BACKGROUND
Over the past two decades, new opportunities have emerged in the treatment of severe bronchial asthma due to the development of immunobiological therapy. The effectiveness of biologics depends on correct phenotyping of asthma in patients.1 The Phadiatop test has been known since the 1980s and has established itself as a screening test for the detection of atopy, allergic rhinitis, and allergic asthma.2-9 When selecting patients with severe bronchial asthma for targeted therapy in the Sverdlovsk region, Russia, the Phadiatop™ (Phadia AB, Uppsala, Sweden) screening test was used for phenotyping asthma in this group of patients.
AIM
To assess the informative value of the Phadiatop test when selecting patients with severe bronchial asthma for target therapy.
MATERIALS AND METHODS
In the course of work on a regional register of patients with severe asthma (SA), patients were selected and asthma was phenotyped. Allergic anamnesis, skin tests with allergens, specific IgE to allergens, and blood eosinophil level were used as standard methods for asthma phenotyping. The Phadiatop test has been used since 2016 to screen for allergic phenotypes of SA when selecting patients for target therapy. The registry included 77 patients at the time of the cross-sectional study (January 2021). The study analysed data from all patients in the registry. The diagnosis of allergic SA was established with a positive allergic anamnesis (there is a connection between the clinical symptoms and exposure to allergens) and at least one positive test (skin tests, specific IgE) confirming sensitisation.
RESULTS
According to phenotyping, the patients were divided into three groups: atopic SA J45.0 (n=43); non-allergic SA J45.1 (n=29); and mixed SA J45.8 (n=5). The result of Phadiatop testing in patients with atopic (3.86 PAU/L; Q1–Q3: 1.21–7.29) and mixed SA (2.36 PAU/L; Q1–Q3: 0.38–6.24) exceeded the results of this test in patients with non-allergic asthma (0.1 PAU/L; Q1–Q3: 0.04-0.24) 38.6 times (p=0.001) and 23.6 times (p=0.001), respectively (Table 1). Total IgE level analysis in phenotypic groups of asthma did not show significant differences (p=0.2).
The results of Phadiatop testing were compared with the results of standard diagnostic methods for atopy. In the group of patients with a positive allergic anamnesis, the result of the Phadiatop test was statistically higher than in the group of patients without an allergic anamnesis: 3.86 PAU/L (Q1–Q3: 0.89–7.00) and 0.12 PAU/L (Q1–Q3: 0.03–0.46), respectively (p<0.001). In the group of patients with positive skin tests, the result of the Phadiatop test was higher than the result in the group of patients with negative skin tests: 3.56 PAU/L (Q1–Q3: 1.27–6.79) and 0.07 PAU/L (Q1–Q3: 0.03–0.13), respectively (p=0.005). When comparing the results of Phadiatop testing in groups of patients with positive and negative specific IgE to allergens, statistically significant differences were also obtained: 2.64 PAU/L (Q1–Q3: 1.43–6.76) and 0.04 PAU/L (Q1–Q3: 0.02–0.07), respectively (p=0.022). The total IgE levels in the atopy and non-atopy groups did not differ significantly.

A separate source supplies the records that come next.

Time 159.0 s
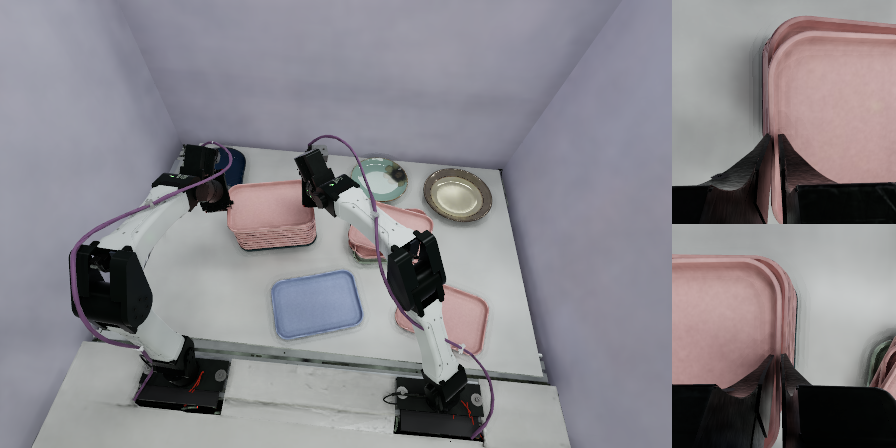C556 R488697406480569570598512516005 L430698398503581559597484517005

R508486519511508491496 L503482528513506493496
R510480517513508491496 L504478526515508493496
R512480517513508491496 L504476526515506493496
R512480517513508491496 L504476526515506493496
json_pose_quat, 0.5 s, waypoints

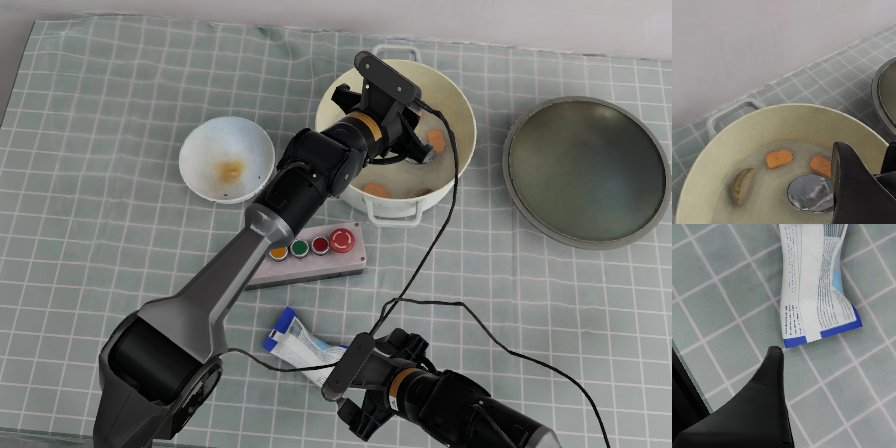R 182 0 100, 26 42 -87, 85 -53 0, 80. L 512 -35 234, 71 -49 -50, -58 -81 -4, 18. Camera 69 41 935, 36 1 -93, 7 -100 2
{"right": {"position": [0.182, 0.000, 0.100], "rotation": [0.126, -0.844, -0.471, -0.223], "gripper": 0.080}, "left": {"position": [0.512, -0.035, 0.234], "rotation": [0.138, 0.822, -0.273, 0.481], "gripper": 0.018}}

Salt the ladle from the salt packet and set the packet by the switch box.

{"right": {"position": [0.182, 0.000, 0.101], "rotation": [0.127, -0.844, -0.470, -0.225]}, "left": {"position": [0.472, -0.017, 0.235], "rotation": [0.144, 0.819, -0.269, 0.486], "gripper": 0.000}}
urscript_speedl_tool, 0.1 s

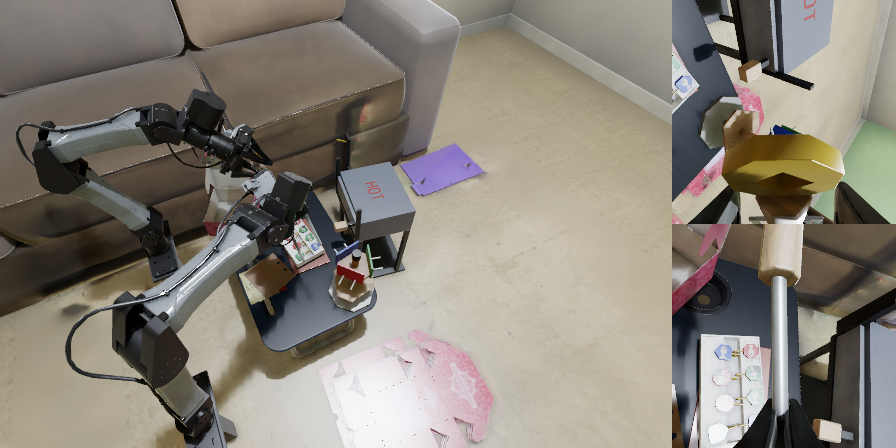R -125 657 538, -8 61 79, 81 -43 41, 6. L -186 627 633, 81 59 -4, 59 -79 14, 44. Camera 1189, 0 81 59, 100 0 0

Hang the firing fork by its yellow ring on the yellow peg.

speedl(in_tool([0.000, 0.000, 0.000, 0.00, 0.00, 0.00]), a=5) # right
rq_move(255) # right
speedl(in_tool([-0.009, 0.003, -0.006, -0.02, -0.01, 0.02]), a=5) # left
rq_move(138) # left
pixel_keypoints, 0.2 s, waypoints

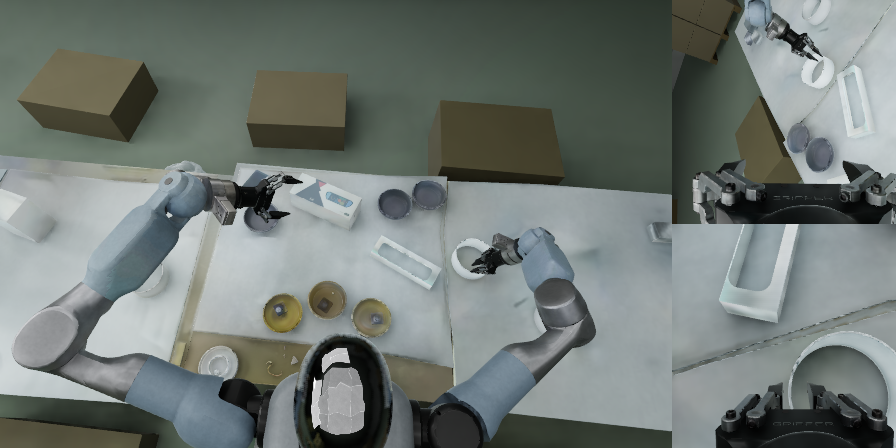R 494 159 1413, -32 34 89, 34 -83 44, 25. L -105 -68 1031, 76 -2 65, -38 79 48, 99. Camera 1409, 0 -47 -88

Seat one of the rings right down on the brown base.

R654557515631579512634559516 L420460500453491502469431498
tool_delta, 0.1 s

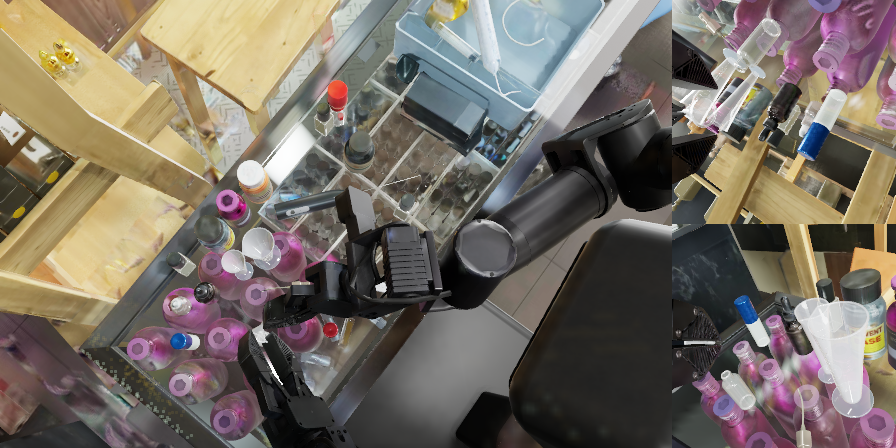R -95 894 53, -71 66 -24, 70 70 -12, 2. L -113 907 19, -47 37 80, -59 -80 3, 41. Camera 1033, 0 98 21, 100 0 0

In the receiver operating characteristic analysis, threshold values were obtained at the cut-off point: with a Phadiatop test value >1.53 PAU/L, the patient is predicted to have a clinical reaction to the allergen (sensitivity: 72.4%; specificity: 94.4%) (Figure 1, Pictures 1 and 2) and positive skin tests (sensitivity: 75%; specificity: 100%); with a Phadiatop result >0.64 PAU/L, a positive result of specific IgE was predicted (sensitivity: 100%; specificity: 100%).
CONCLUSION
It is advisable to use Phadiatop testing as a screening method for detecting the atopic phenotype of SA and selecting patients for immunobiological therapy.